Le rôle du personnage principal Jorgos n’est pas incarné par un acteur. Garcia
substitue à l’unité la théorie du rien ou du tout. Le personnage est anéanti par
moments : on tape dans l’air comme si on le frappait et on répond à ses répliques
comme si on l’écoutait. A l’autre extrême du fil, tous les acteurs deviennent Le Bouc à
différents moments de la pièce. Il s’agit d’une innovation réussie et intéressante de la
part de la menteuse en scène qui exprime par ce choix l’envie des habitants de devenir
cet immigré grec qui fascine et excite les femmes et duquel les hommes sont jaloux.

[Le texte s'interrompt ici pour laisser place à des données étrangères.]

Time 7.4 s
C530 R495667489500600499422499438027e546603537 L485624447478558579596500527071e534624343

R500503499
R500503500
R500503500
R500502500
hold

En n’étant personne, Le Bouc devient tout le monde. Cet autre différent, nous le
sommes tous, au moins nous souhaitons l’être.
La scénographie de la mise en scène se restreint à deux éléments minimalistes : un
grand parallélipède blanc auquel les personnages s’adossent, sur lequel ils dansent, et
derrière lequel il se cachent ; et un rideau noir translucide en arrière plan qui divise
l’espace scénique en deux. Derrière ce rideau se déroulent les différentes scènes qui
sont supposées avoir lieu dans la maison d’hôte de l’immigré grec. Une caméra et des
luminaires qui s’y allument lors du jeu servent à filmer ces scènes dont une partie nous
est montrée simultanément sur le meuble blanc. Les autres personnages, n’étant pas
supposés assister à ces scènes, restent devant le rideau comme si aucune autre action
n’a lieu. La projection sur le meuble blanc souligne ainsi l’empathie du savoir
spectatoriel par rapport aux savoirs des autres personnages sur scène. Une deuxième
caméra est utilisée devant le rideau entre les mains des différents personnages,
masculins ou féminins, qui jouent le rôle de Jorgos. Le rideau noir sert d’écran à ces
scènes qui traduisent le point de vue du grec, unique élément concret de lui dont nous
disposons.
Garcia ajoute une dimension spectaculaire au drame qu’est Le Bouc de Fassbinder.
Des chansons modernes que les actrices chantent en live, ou d’autres sur lesquelles
elles bougent les lèvres ou elles dansent, servent une triple fonction. Elles expriment
une décontraction comique ou plutôt attractionnelle dans le drame du quotidien
fassbinderien. Elles racontent aussi le propos de l’auteur par un choix intelligent de
diverses chansons. Finalement, elles soulignent avec les différents costumes et
accessoires utilisés l’atemporalité du bouc qui devient dès lors moderne.
Le trop plein d’éléments qu’utilise Garcia dans le but de faire une nouvelle adaptation
de la pièce anonyme reste composé de pièces divergentes qui ne se collent pas et
manquent d’homogénéité, de cellule matricielle. La simplicité du traitement filmique
de Fassbinder, qui dégageait l’authenticité et la cruauté de son chef d’œuvre, est
malheureusement remplacée par un surcadrage excessif d’éléments théâtraux qui lui
enlèvent son identité. On perd le désespoir et la prostration que le film de Fassbinder
dégageait en ses spectateurs, et que Wim Wenders avait résumé avec quelques mots : «
Ce qu’il y a de cruel dans ce film, c’est que dans le moindre détail, le plaisir en est
totalement absent. Le découpage fait penser à un téléspectateur qui, un samedi soir,
passerait d’une chaîne à l’autre avec découragement et que chaque changement de
chaîne rendrait plus furieux et plus triste. »
Si la nouvelle mise en scène du Bouc par Ledicia Garcia ne garde pas l’esprit que
Fassbinder avait donné à son œuvre, elle arrive néanmoins à constituer un spectacle
qui reflète toute la xénophobie de notre société actuelle.